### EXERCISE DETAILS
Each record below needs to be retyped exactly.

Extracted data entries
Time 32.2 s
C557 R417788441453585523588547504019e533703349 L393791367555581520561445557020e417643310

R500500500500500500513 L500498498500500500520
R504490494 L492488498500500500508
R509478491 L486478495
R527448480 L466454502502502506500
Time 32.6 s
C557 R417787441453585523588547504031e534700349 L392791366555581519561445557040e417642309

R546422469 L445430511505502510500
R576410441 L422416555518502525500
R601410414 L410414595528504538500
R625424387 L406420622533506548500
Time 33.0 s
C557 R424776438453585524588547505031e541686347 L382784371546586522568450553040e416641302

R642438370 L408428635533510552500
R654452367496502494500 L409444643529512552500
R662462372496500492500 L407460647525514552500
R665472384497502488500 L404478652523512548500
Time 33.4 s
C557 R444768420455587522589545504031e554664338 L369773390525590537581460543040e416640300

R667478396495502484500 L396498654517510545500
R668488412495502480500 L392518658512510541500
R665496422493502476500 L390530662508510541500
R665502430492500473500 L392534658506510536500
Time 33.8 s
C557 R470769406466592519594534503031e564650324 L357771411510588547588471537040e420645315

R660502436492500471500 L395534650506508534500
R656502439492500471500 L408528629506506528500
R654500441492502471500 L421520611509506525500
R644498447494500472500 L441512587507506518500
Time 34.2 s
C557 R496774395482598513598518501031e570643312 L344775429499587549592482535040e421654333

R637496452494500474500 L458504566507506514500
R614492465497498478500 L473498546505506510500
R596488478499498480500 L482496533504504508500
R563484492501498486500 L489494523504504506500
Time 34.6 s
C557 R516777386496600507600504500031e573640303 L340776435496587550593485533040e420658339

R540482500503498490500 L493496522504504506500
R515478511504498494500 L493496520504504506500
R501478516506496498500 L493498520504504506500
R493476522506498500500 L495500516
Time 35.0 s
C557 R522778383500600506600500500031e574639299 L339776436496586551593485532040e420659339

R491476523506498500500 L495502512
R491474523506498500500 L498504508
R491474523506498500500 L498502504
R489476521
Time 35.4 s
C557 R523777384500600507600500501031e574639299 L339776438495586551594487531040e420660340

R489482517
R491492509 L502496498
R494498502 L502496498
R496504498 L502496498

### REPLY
Time 32.2 s
C557 R417788441453585523588547504019e533703349 L393791367555581520561445557020e417643310

R500500500500500500513 L500498498500500500520
R504490494 L492488498500500500508
R509478491 L486478495
R527448480 L466454502502502506500
Time 32.6 s
C557 R417787441453585523588547504031e534700349 L392791366555581519561445557040e417642309

R546422469 L445430511505502510500
R576410441 L422416555518502525500
R601410414 L410414595528504538500
R625424387 L406420622533506548500
Time 33.0 s
C557 R424776438453585524588547505031e541686347 L382784371546586522568450553040e416641302

R642438370 L408428635533510552500
R654452367496502494500 L409444643529512552500
R662462372496500492500 L407460647525514552500
R665472384497502488500 L404478652523512548500
Time 33.4 s
C557 R444768420455587522589545504031e554664338 L369773390525590537581460543040e416640300

R667478396495502484500 L396498654517510545500
R668488412495502480500 L392518658512510541500
R665496422493502476500 L390530662508510541500
R665502430492500473500 L392534658506510536500
Time 33.8 s
C557 R470769406466592519594534503031e564650324 L357771411510588547588471537040e420645315

R660502436492500471500 L395534650506508534500
R656502439492500471500 L408528629506506528500
R654500441492502471500 L421520611509506525500
R644498447494500472500 L441512587507506518500
Time 34.2 s
C557 R496774395482598513598518501031e570643312 L344775429499587549592482535040e421654333

R637496452494500474500 L458504566507506514500
R614492465497498478500 L473498546505506510500
R596488478499498480500 L482496533504504508500
R563484492501498486500 L489494523504504506500
Time 34.6 s
C557 R516777386496600507600504500031e573640303 L340776435496587550593485533040e420658339

R540482500503498490500 L493496522504504506500
R515478511504498494500 L493496520504504506500
R501478516506496498500 L493498520504504506500
R493476522506498500500 L495500516
Time 35.0 s
C557 R522778383500600506600500500031e574639299 L339776436496586551593485532040e420659339

R491476523506498500500 L495502512
R491474523506498500500 L498504508
R491474523506498500500 L498502504
R489476521
Time 35.4 s
C557 R523777384500600507600500501031e574639299 L339776438495586551594487531040e420660340

R489482517
R491492509 L502496498
R494498502 L502496498
R496504498 L502496498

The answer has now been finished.